The As­cen­sion wears sim­plic­ity and di­rect­ness well un­til it doesn’t. “Die Happy” re­peats its main line—“I wanna die happy”—enough times for the sur­prise to wear off, drop­ping a mas­sive beat in the mid­dle that makes the whole thing feel like wry gal­lows hu­mor. Else­where, rep­e­ti­tion can be cloy­ing. “Death Star” is pleas­ant but not pro­found; “Tell Me You Love Me” drags on a lit­tle too long be­fore an in­tense, lifeaf­firm­ing coda. The highs are strato­spheric if you have the pa­tience to wait for the pay­off. “Land­slide” takes off like space travel at the cho­rus; “Ati­van” takes four min­utes to reach a eu­phoric dance break. The As­cen­sion is sort of like spend­ing a night out in a club to blow off steam af­ter a bad day; it’s death and gloom un­til the right beat hits and your fo­cus shifts to find­ing some­one to pro­vide com­fort through the night. The con­trast sug­gests com­pan­ion­ship is the so­lu­tion to fears about a fray­ing repub­lic and a planet on a low boil, but the doom­say­ing gothic tunes on the front end of the al­bum are more in­trigu­ing than most of the songs that land af­ter “Gil­gamesh”—save for the ti­tle track, where the faith jour­ney that has long an­i­mated Stevens’s art and phi­los­o­phy comes un­der the same ni­hilis­tic gaze the al­bum oth­er­wise re­serves for pol­i­tics.

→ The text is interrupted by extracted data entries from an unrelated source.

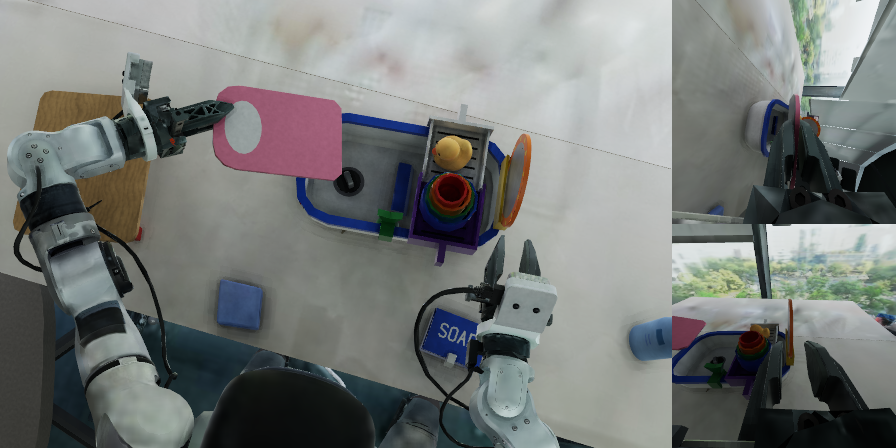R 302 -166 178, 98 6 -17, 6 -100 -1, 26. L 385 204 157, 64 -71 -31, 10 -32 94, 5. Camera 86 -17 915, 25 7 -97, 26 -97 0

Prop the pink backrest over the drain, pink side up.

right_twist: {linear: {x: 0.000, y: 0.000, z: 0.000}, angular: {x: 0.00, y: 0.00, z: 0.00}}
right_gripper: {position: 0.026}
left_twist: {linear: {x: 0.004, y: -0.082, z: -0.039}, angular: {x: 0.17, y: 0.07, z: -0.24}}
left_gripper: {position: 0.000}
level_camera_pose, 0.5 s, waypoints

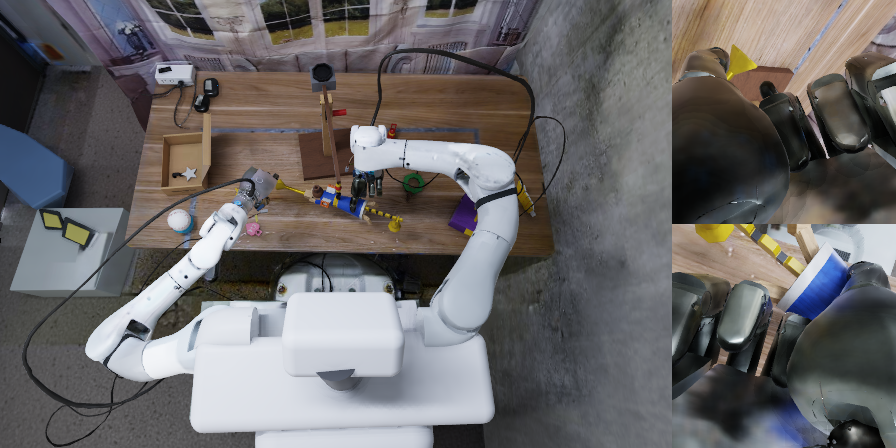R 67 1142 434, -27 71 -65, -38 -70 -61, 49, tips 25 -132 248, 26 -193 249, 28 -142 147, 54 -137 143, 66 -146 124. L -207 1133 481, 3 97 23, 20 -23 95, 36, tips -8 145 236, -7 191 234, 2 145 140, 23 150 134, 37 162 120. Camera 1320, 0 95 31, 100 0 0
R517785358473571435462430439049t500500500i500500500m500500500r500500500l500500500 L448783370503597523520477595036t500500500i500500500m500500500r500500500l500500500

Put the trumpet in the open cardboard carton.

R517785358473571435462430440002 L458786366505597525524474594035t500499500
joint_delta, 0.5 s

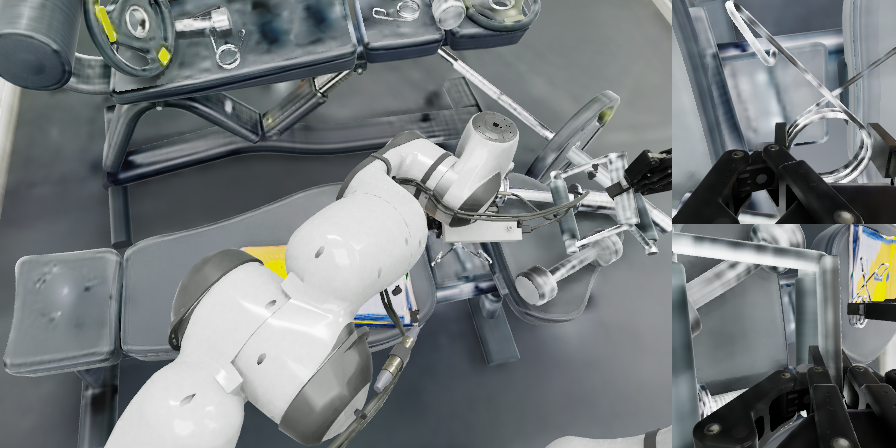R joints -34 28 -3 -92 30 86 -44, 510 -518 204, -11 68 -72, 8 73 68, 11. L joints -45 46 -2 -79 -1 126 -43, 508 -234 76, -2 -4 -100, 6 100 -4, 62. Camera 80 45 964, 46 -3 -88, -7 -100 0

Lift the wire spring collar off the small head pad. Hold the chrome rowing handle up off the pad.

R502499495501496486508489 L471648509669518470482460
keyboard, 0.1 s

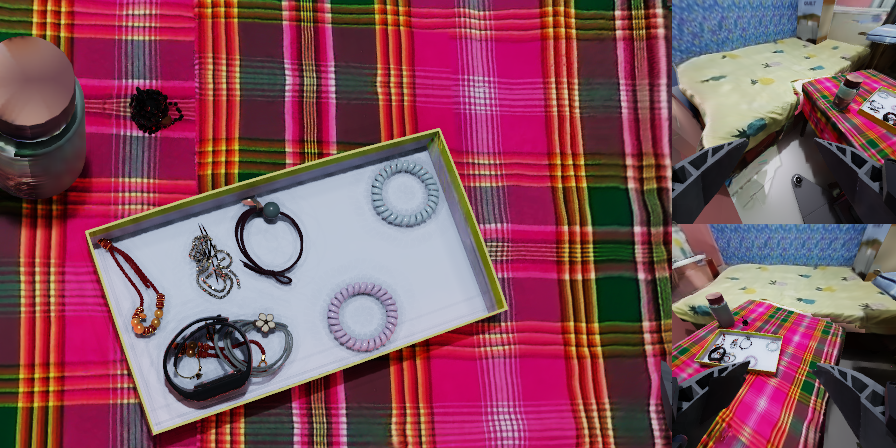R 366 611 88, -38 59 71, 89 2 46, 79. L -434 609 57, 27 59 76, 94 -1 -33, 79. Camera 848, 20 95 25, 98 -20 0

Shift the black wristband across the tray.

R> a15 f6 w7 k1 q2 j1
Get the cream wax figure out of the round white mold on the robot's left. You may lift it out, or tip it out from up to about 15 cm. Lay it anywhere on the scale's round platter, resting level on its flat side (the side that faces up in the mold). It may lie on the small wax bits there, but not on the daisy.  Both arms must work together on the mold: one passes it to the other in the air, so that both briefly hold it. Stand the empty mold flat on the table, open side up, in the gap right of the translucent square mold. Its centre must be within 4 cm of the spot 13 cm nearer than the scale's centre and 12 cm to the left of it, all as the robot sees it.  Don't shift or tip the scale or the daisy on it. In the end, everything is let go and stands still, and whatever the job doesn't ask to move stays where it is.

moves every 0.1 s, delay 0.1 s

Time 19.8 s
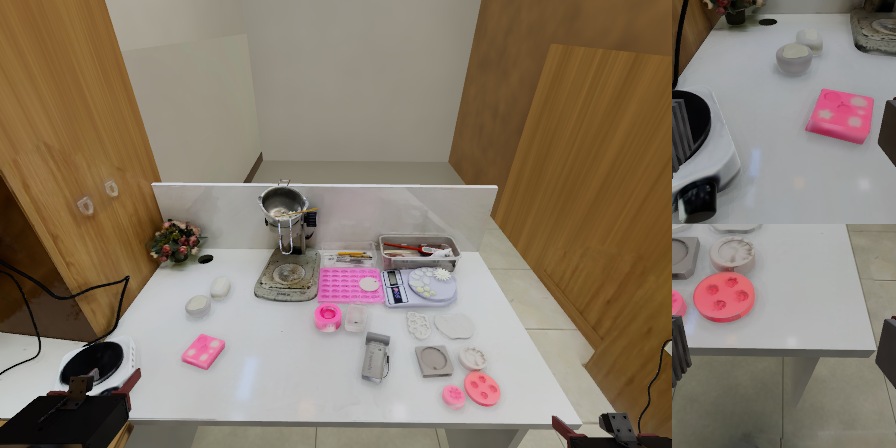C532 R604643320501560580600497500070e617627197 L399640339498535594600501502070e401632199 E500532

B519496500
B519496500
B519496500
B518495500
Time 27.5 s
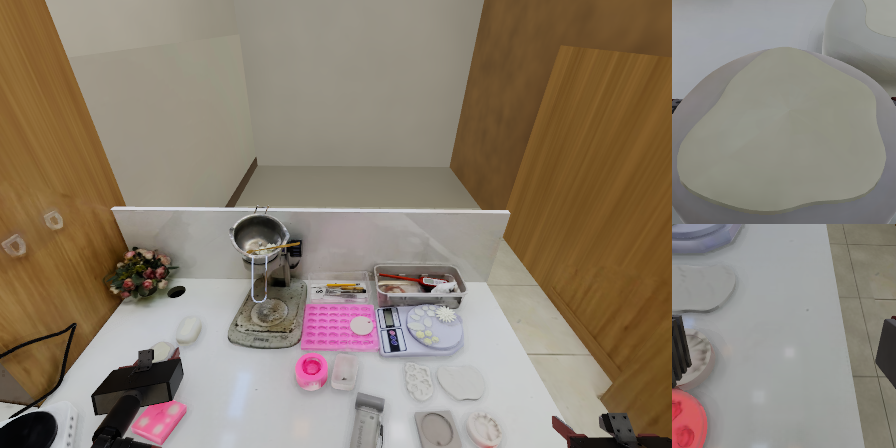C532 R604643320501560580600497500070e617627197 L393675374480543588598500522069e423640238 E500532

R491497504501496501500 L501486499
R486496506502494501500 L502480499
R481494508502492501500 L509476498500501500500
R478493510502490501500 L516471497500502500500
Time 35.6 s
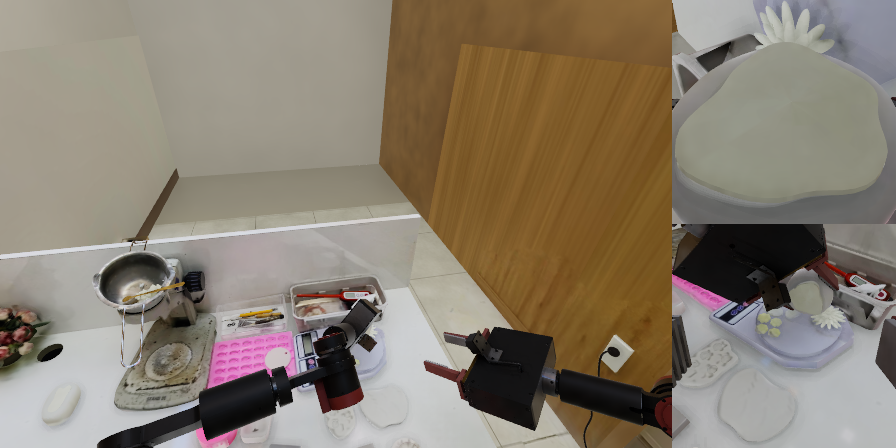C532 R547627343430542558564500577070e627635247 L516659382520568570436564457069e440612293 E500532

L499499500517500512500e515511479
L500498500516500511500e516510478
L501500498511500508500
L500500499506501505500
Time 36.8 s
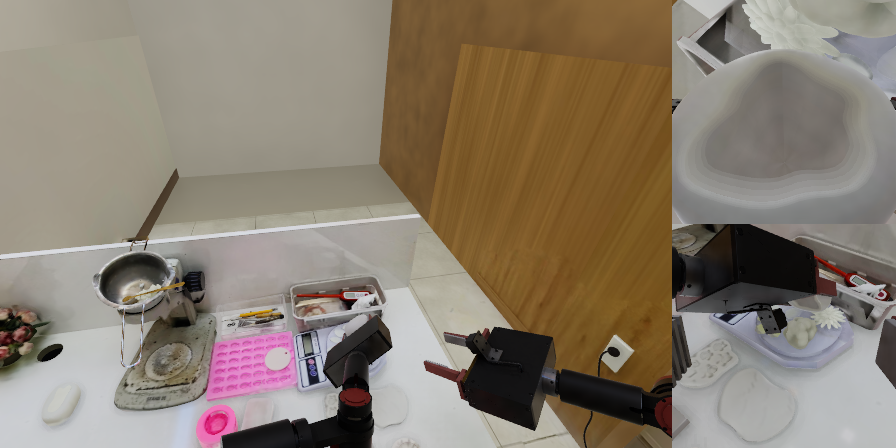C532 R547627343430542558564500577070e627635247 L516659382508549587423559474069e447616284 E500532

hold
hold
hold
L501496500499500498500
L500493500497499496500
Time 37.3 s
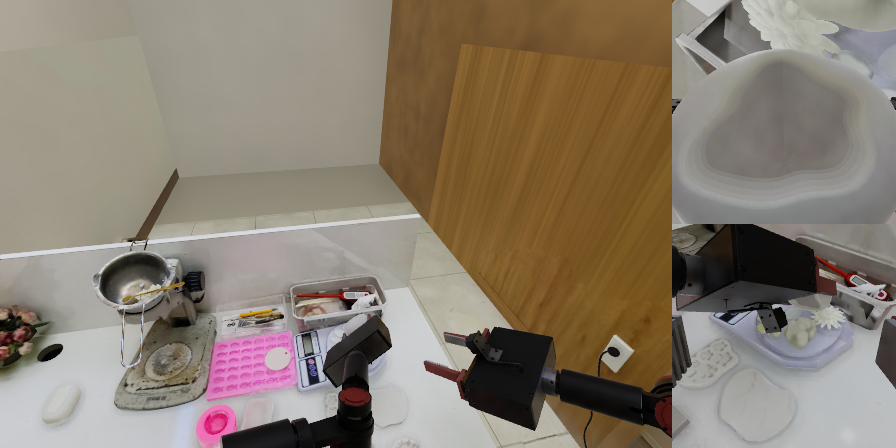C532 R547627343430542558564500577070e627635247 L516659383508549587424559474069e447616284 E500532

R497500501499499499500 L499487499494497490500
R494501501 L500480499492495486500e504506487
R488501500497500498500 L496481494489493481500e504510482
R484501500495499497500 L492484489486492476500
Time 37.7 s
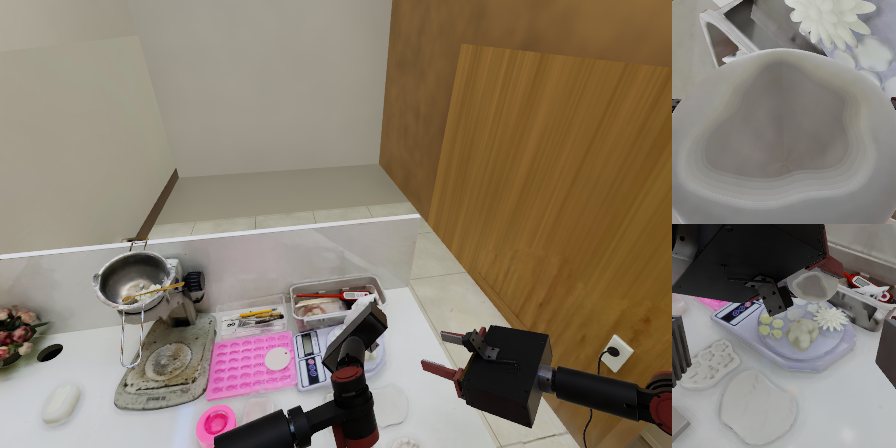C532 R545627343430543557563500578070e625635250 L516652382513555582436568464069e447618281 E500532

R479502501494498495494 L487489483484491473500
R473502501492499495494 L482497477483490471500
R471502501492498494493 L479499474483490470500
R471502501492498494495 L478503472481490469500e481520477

“The As­cen­sion” is a mo­ment not un­like the chill­ing An­dre 3000 verse on Frank Ocean’s Blonde al­bum (in which the Atlanta rap veteran sur­veys the cur­rent state of the cul­ture and won­ders aloud why he ever both­ered be­ing a per­fec­tion­ist)—a mo­ment we’re all hav­ing while watch­ing vir­tu­ous peo­ple suf­fer and die while oth­ers party as if noth­ing is hap­pen­ing; when it re­ally looks like it might be less emo­tion­ally ex­pen­sive to just live for your­self, civic du­ties be damned: “And now it fright­ens me, the thought against my chest/To think I was ask­ing for a rea­son/Ex­plain­ing why ev­ery­thing’s a to­tal mess.” Stevens twists the knife fur­ther as he goes: “I thought I could change the world around me/I thought I could change the world for best/I thought I was called in con­vo­ca­tion / I thought I was sanc­ti­fied and blessed.” He finds no res­o­lu­tion, in the end, for th­ese con­cerns, and the song floats away on voices singing, “What now?” But the an­swer to the ques­tion of this Job-like test of faith is that good­ness isn’t trans­ac­tional, a thing you stock­pile in ex­pec­ta­tion of even­tual com­pen­sa­tion, the mis­take Chris­tian the­olo­gians make when they sell the faith ex­clu­sively as a ticket out of hell. You do it in hopes of mak­ing things eas­ier for those who come be­hind you, in hopes of be­ing re­mem­bered for what you built while you were here. Death catches us all even­tu­ally, but if you play your cards right, you touch enough peo­ple so your mem­ory out­lasts your phys­i­cal form. If you don’t be­lieve in rap­tures and res­ur­rec­tions, that’s a kind of im­mor­tal­ity.